1. Identifying the requirements

This involves gaining a full understanding of what the lighting installation is intended to achieve. This includes the following:

  • Task Requirements ?
    • Illuminance
    • Glare
  • Mood of the space
  • Relation to shape of space
  • Things to be emphasised
  • Things to hide
  • Direction of light
  • Interaction of daylight

Go back to Index ↑

2. Determine the method of lighting

At this stage, consideration is given to how the light is to be delivered, e.g. will it be recessed, surface mounted, direct or indirect, or will up-lighting be used, and its primary characteristics, e.g. will it be prismatic, low brightness or mellow light.

Consideration should be given at this stage to the use of daylight to minimise the need for artificial light.

Go back to Index ↑

3. Select the lighting equipment

Once the method of lighting has been selected, the most appropriate light source can then be chosen followed by the luminaire.

The following attributes should be studied when choosing the light source:

  • Light output (lumens)
  • Total input wattage
  • Efficacy (lumens per Watt)
  • Lifetime
  • Physical size
  • Surface brightness / glare
  • Colour characteristics
  • Electrical characteristics
  • Requirement for control gear
  • Compatibility with existing electrical system
  • Suitability for the operating environment

A number of factors also affect luminaire choice:

  • Characteristics of the light source and control gear
  • Luminaire efficiency (% lamp light output transmitted out of the fixture)
  • Light distribution
  • Glare control
  • Finish and appearance
  • Size
  • Accessibility of components for maintenance
  • Ability to handle adverse operating conditions
  • Aesthetics
  • Thermal management

Go back to Index ↑

4. Calculate the lighting parameters

Lighting calculation methods fall into three broad categories:

  1. Manual calculation methods
  2. Three dimensional modelling
  3. Visualisation

Photometric data for light sources and luminaires is commercially available to contribute to these calculations.

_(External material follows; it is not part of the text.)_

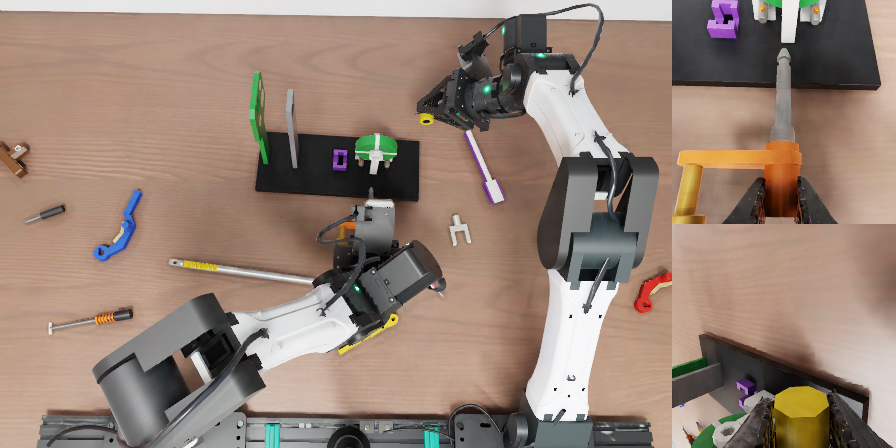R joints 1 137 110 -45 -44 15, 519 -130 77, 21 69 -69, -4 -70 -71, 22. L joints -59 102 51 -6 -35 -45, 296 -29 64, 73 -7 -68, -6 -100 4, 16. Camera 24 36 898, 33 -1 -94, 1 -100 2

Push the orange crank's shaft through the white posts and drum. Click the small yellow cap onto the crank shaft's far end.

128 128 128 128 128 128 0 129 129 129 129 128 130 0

4.1 Manual calculation methods

There are a wide range of manual computation methods for the calculation of different lighting aspects. These include complex methods for calculating the illuminance from a wide variety of shapes of luminous objects. The majority of these have now been superseded by computer programs (check our free software).

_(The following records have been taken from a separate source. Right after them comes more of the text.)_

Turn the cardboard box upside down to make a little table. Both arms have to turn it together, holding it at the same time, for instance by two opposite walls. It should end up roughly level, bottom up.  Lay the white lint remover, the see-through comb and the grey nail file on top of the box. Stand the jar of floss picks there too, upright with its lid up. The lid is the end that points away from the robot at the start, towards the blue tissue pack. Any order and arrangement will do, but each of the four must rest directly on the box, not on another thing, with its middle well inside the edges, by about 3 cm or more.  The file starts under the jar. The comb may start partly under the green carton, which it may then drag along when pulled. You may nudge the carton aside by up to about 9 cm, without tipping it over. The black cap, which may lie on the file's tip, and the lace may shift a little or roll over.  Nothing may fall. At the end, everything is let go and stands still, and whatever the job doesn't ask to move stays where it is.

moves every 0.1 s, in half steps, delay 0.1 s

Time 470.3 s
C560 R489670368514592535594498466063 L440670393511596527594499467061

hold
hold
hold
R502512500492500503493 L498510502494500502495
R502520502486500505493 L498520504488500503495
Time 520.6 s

The Lumen Method was the mainstay for interior lighting and has remained in use as a quick and relatively accurate method of calculating interior illuminance.

The Lumen Method calculates the average illuminance at a specific level in the space, including an allowance for the light reflected from the interior surfaces of the room. The calculation method has a set of assumptions that, if followed, gives a reasonable visual environment.

Inadequate attention to the assumptions will produce poor results.

The basic assumptions are:

  • All the luminaires in the room are the same and have the same orientation
  • The luminaires do not have a directional distribution and are aimed directly to the floor
  • The luminaires are arranged in a uniform array on the ceiling and have the same mounting height
  • The luminaires are spaced less than the maximum spacing to mounting height ratio nominated in the coefficient of utilisation tables

The average illuminance produced by a lighting installation, or the number of luminaires required to achieve a specific average illuminance, can be calculated by means of utilization factors (UF), a UF being the ratio of the total flux received by a particular surface to the total lamp flux of the installation.

Lumen method formula //

The average illuminance E(h) over a reference surface s can be calculated from the “lumen method” formula.

Lumen method formula


  • F – the initial bare lamp flux (lumens)
  • n – the number of lamps per luminaire
  • N – the number of luminaires
  • LLF – the total light loss factor
  • UF(s) – the utilization factor for the reference surface s of the chosen luminaire

Utilization factors can be determined for any surface or layout of luminaires. The “UF” symbol is normally shown followed by an extra letter in brackets, to denote the surface, for example, UF(F) is the utilisation factor for the floor cavity and UF(W) is the utilisation factor for the walls.

Utilization factors are, in practice, only calculated for general lighting systems with regular arrays of luminaires and for three main room surfaces. The highest of these surfaces, the C surface (for ceiling cavity), is an imaginary horizontal plane at the level of the luminaires having a reflectance equal to that of the ceiling cavity.

The lowest surface, the F surface (for floor Cavity), is a horizontal plane at normal working height (i.e. table height), which is often assumed to be 0.85 m above the floor.

The middle surface, the W surface (for walls), consists of all the walls between the C and F planes.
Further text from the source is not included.